Travelling Blind: The Space Needle, Seattle

Updated: Sep 10, 2020

If like me, you suffer from those silly daft moments then you will understand my confusion here...

It’s September 2005, and I’m off to Las Vegas on a hen weekend with 3 of my best friends. I had never been before, and I’m in my early 20s just starting out my travelling experiences. I’m a mum with a young child, so my life pretty much consisted of The Tweenies, Clifford the Big Red Dog and Balamory. So, when I get to Las Vegas and mistake the Stratosphere for the Space Needle, I think I can be excused. I can still name all the Tweenies though!

Now let us jump ahead to 14 years later when I get to visit the real Space Needle. You know the one in Seattle…

Seattle has been on my list for a long time. With so many people saying how Seattle and San Francisco are similar, I knew it would be a place I would love. So, because Jade wanted to visit the University of Washington, Seattle, we added the city of Seattle to our state hopping trip... any excuse!!

Getting Tickets

Although usually we always recommend pre-booking tickets for tourist attractions, we actually hadn’t this time. I had read and been told go up when the weather is good for the best views. So based on the weather forecast for our short stay, we decided which day would be best......and it turned out to be an overcast day. Despite this, visibility was still good.

We decided to walk to the Space Needle from our hotel as it was the best way to see more of the city in the short time we had there. It was only a 20-minute walk but easy to find (I mean you just look up and follow it if you get lost).

Upon arriving, it was quite something, seeing this HUGE structure...I had no idea how big it really was. I was shocked that there were no queue lines but thought maybe the weather had put people off, and it was also late afternoon/early evening.

Purchasing tickets was super easy, Jade did it all on the touch screen kiosks dotted around the base of the Space Needle. There are a few different tickets you can get as they also have botanical gardens you might wish to walk around. However, we just opted for the basic entry as it was getting late, and we would still need feeding.

As we were walking around to the entrance, a Space Needle Customer Advisor came running towards us asking if we had purchased tickets. Jade is holding them in her hand, and we respond flapping them around. He proceeded to take them off her and said give me a minute before heading back to a ticket booth. We were just stood there very confused, like what’s going on? When he returns, he gives us back some tickets and says you can go in for free. We were refunded the $70 back to my card.

Now I did have Rick (my white cane) with me, so we’re not sure if it was because I’m disabled or another reason, but either way, how very kind of them.

The Observation Decks

We walked up the winding slope to enter, there are lots of fun facts and interactive bits in this walk-up, so on a busy day, if there is a big line, it will keep you entertained. You walk through the gift shop to get into an elevator, which then takes you up to the viewing point. In the elevator, a staff member spoke about the Space Needle’s history and how it was actually built for the 1962 fair.

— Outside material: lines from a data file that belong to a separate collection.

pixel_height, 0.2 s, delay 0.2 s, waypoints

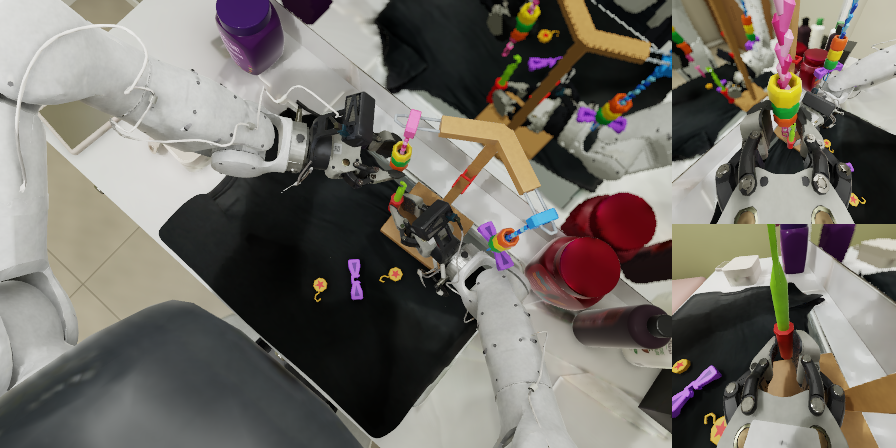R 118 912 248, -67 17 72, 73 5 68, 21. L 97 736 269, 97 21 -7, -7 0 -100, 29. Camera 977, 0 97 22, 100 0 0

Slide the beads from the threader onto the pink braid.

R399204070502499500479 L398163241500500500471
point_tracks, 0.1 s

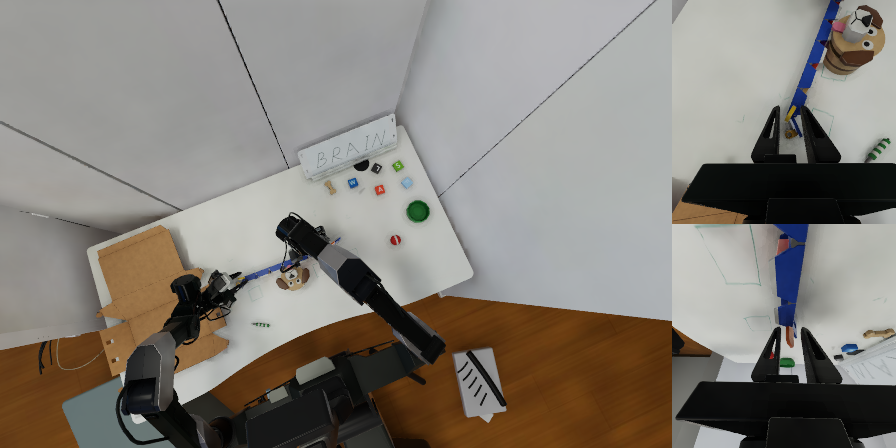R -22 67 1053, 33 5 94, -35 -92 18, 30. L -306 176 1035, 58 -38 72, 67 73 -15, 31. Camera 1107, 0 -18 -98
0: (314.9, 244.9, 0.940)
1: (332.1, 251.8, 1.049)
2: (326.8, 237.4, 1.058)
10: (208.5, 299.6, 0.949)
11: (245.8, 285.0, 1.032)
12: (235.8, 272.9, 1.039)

There are two floors from which you can observe the city of Seattle, but the lift was only stopping on the top floor when we went. We were able to use the stairs to reach the lower deck.

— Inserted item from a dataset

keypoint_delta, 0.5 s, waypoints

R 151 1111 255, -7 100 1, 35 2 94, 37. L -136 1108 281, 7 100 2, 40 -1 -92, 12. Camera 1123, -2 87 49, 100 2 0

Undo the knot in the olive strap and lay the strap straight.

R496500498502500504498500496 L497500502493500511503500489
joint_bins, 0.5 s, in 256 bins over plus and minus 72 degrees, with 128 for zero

Once you’re there, you can walk around at your leisure... or stand on the rotating floor and let it do the work for you. The rotating floor is called The Loupe and is known for currently being the world’s first and only rotating glass floor. This can be found on the lower level.

On the upper level, the whole perimeter is a slanted Perspex glass from floor to ceiling. If you are brave enough, you can lean back on this creating a great photo opportunity. However, although I stood in the glass box in the Sears/Willis Tower in Chicago, I wasn’t brave enough for this. We walked around the whole outside edge admiring the views.

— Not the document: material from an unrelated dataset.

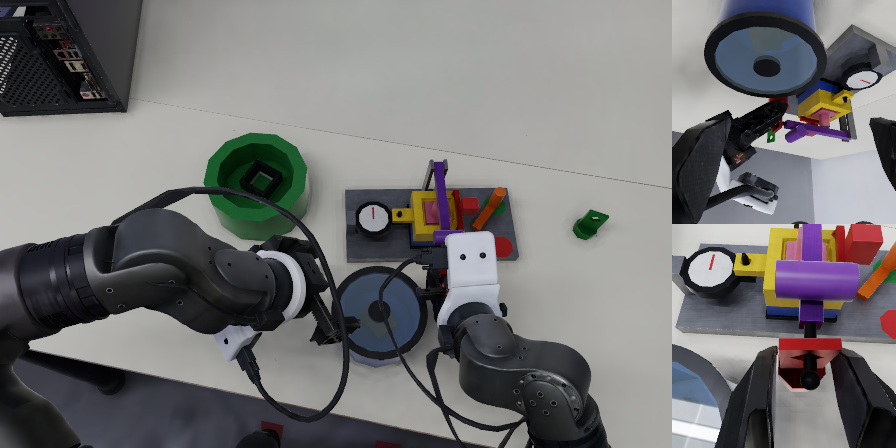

The elevators were not working, so getting down the spiral stairs was a challenge, but we managed. We walked around looking at the views and getting photos at the Skyhigh Selfie photo opportunity stands. This is actually really cool; you pop your email address into the device, and it takes your photo and emails it to you.

There are lots of food and drink stands and more facts on boards and plaques about the needle scattered around. It wasn’t too busy, so we didn’t feel we needed to be up there that long. As the sun was going down, we decided it was time to leave as we needed to go and stuff our faces with some delicious local cuisine.